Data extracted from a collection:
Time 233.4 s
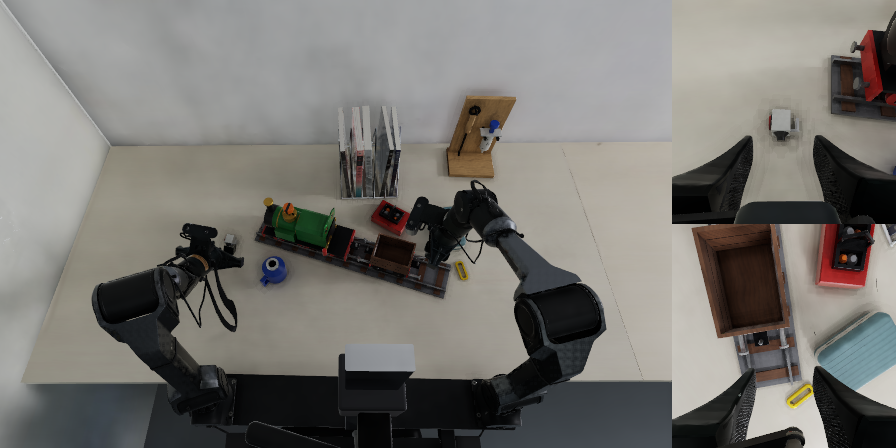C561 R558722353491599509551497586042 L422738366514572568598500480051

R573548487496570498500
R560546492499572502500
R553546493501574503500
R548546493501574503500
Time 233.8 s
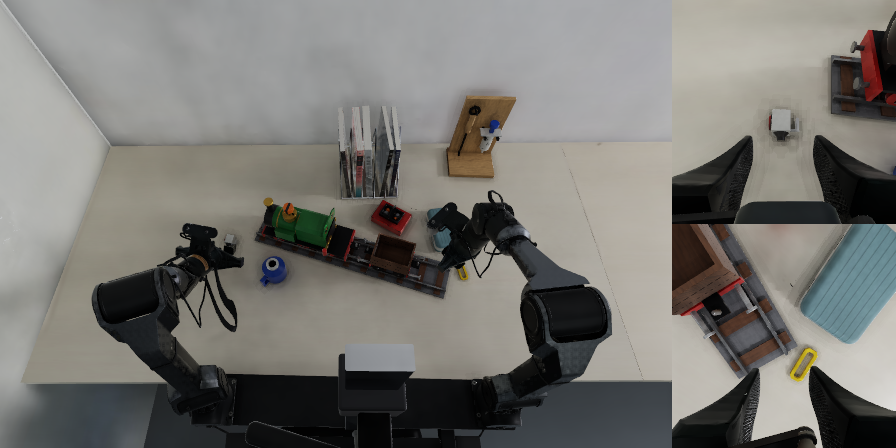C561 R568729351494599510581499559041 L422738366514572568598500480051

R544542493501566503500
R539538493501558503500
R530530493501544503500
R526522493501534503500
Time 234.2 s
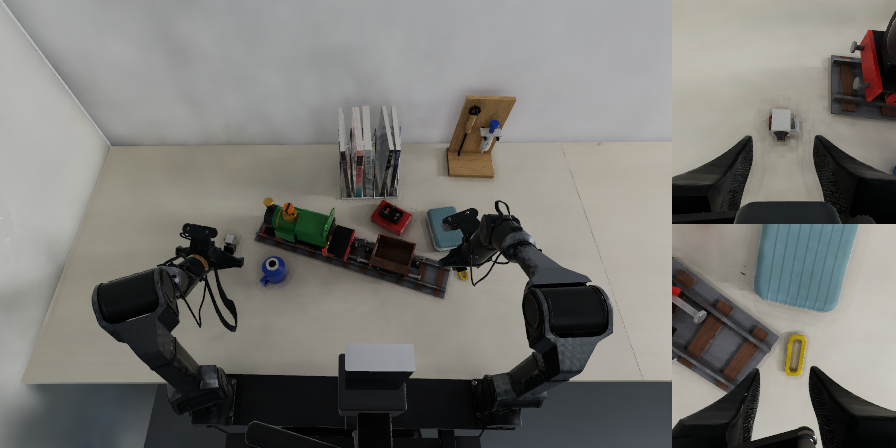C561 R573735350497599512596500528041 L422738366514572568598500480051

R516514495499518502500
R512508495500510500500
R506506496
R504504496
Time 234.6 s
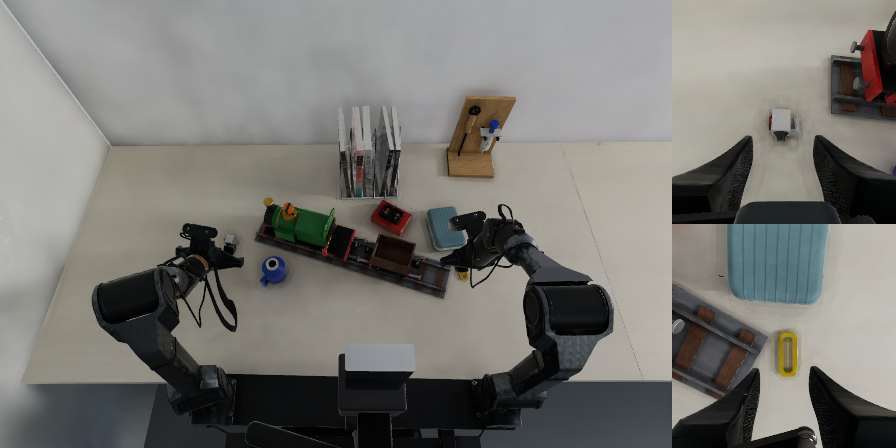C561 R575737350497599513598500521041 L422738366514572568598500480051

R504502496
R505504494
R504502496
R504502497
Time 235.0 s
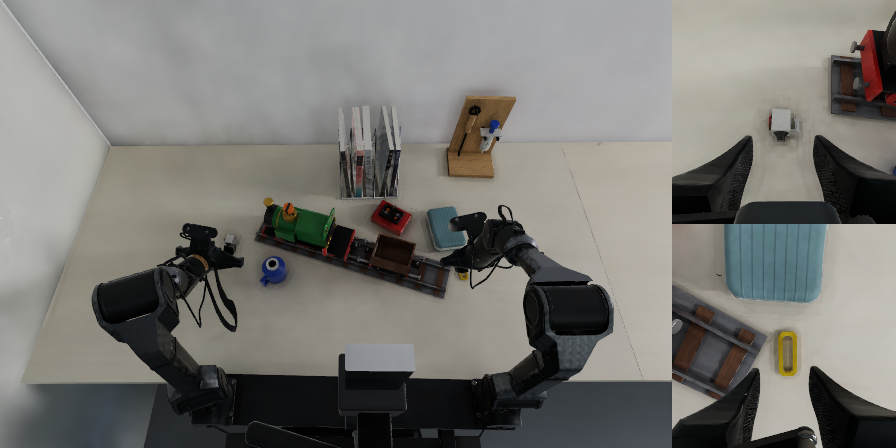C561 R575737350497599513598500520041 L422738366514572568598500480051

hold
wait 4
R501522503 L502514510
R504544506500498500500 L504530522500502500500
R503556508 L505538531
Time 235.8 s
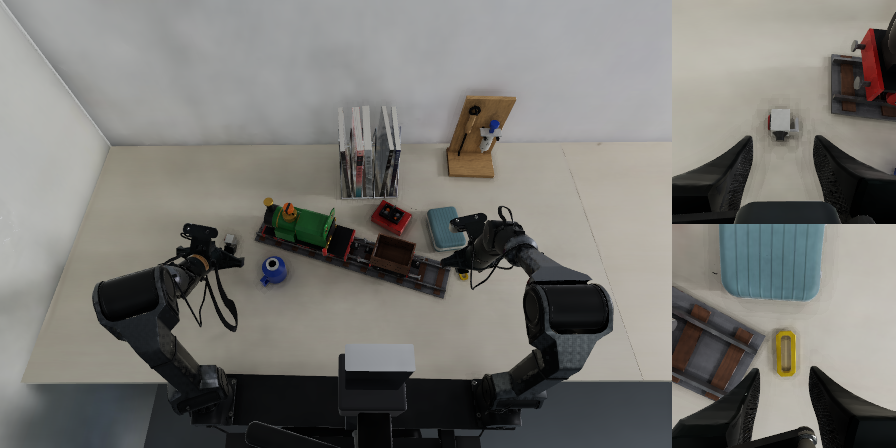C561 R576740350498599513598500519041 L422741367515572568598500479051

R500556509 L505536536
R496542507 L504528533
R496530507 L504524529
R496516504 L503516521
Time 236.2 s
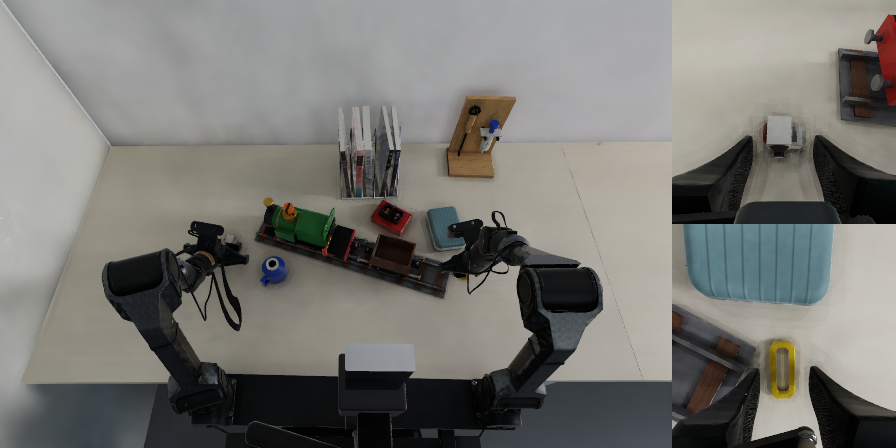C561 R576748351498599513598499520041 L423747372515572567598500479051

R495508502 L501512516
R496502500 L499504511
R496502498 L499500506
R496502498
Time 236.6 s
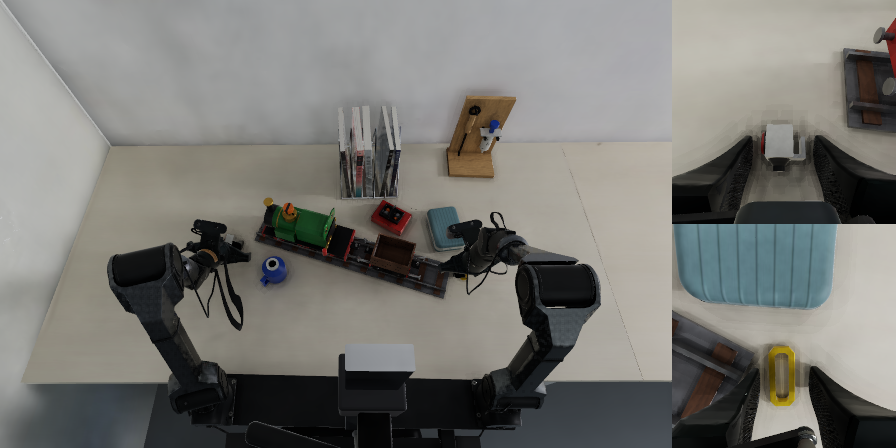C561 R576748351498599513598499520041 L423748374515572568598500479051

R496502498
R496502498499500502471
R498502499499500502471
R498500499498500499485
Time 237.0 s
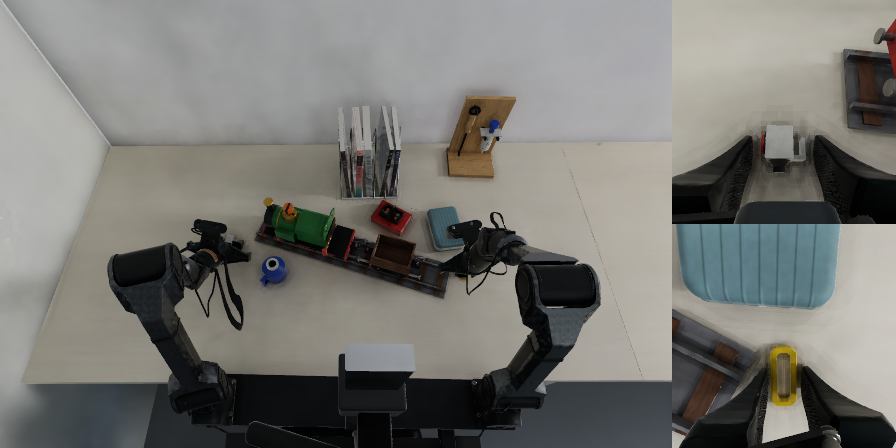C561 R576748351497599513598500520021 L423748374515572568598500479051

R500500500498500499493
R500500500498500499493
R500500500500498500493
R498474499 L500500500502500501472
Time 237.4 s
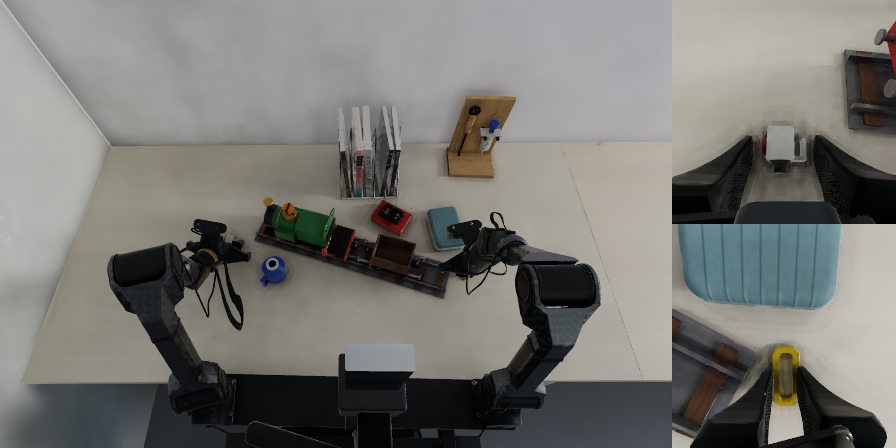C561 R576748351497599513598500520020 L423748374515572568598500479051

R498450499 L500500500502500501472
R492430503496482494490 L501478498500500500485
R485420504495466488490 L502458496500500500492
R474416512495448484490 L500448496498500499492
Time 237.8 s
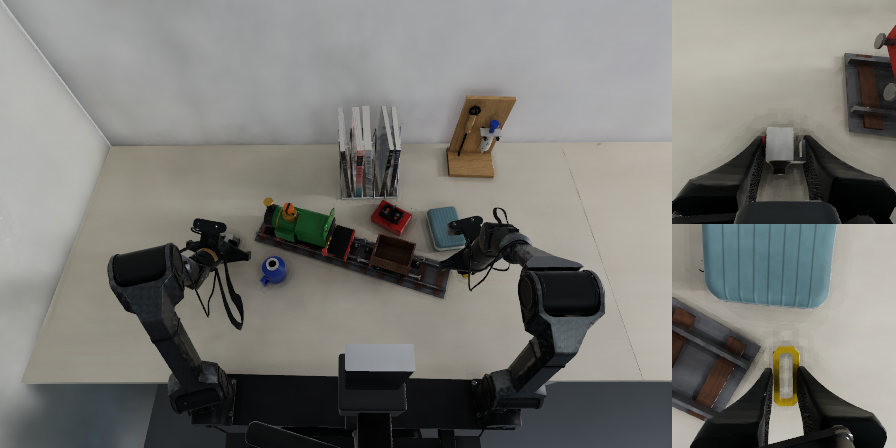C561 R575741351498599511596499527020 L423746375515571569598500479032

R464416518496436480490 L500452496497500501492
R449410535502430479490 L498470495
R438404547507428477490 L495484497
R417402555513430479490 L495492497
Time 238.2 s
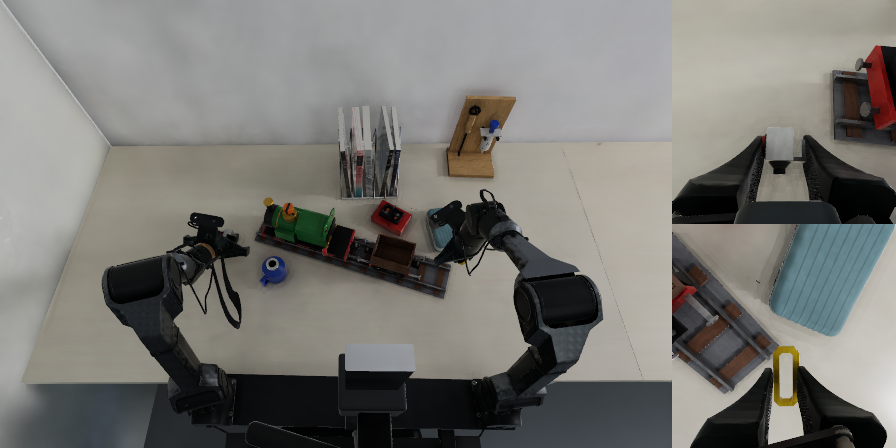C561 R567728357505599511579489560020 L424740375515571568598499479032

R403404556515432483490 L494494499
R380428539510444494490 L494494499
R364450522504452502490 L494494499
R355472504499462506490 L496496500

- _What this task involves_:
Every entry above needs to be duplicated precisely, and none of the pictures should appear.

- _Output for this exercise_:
Time 233.4 s
C561 R558722353491599509551497586042 L422738366514572568598500480051

R573548487496570498500
R560546492499572502500
R553546493501574503500
R548546493501574503500
Time 233.8 s
C561 R568729351494599510581499559041 L422738366514572568598500480051

R544542493501566503500
R539538493501558503500
R530530493501544503500
R526522493501534503500
Time 234.2 s
C561 R573735350497599512596500528041 L422738366514572568598500480051

R516514495499518502500
R512508495500510500500
R506506496
R504504496
Time 234.6 s
C561 R575737350497599513598500521041 L422738366514572568598500480051

R504502496
R505504494
R504502496
R504502497
Time 235.0 s
C561 R575737350497599513598500520041 L422738366514572568598500480051

hold
wait 4
R501522503 L502514510
R504544506500498500500 L504530522500502500500
R503556508 L505538531
Time 235.8 s
C561 R576740350498599513598500519041 L422741367515572568598500479051

R500556509 L505536536
R496542507 L504528533
R496530507 L504524529
R496516504 L503516521
Time 236.2 s
C561 R576748351498599513598499520041 L423747372515572567598500479051

R495508502 L501512516
R496502500 L499504511
R496502498 L499500506
R496502498
Time 236.6 s
C561 R576748351498599513598499520041 L423748374515572568598500479051

R496502498
R496502498499500502471
R498502499499500502471
R498500499498500499485
Time 237.0 s
C561 R576748351497599513598500520021 L423748374515572568598500479051

R500500500498500499493
R500500500498500499493
R500500500500498500493
R498474499 L500500500502500501472
Time 237.4 s
C561 R576748351497599513598500520020 L423748374515572568598500479051

R498450499 L500500500502500501472
R492430503496482494490 L501478498500500500485
R485420504495466488490 L502458496500500500492
R474416512495448484490 L500448496498500499492
Time 237.8 s
C561 R575741351498599511596499527020 L423746375515571569598500479032

R464416518496436480490 L500452496497500501492
R449410535502430479490 L498470495
R438404547507428477490 L495484497
R417402555513430479490 L495492497
Time 238.2 s
C561 R567728357505599511579489560020 L424740375515571568598499479032

R403404556515432483490 L494494499
R380428539510444494490 L494494499
R364450522504452502490 L494494499
R355472504499462506490 L496496500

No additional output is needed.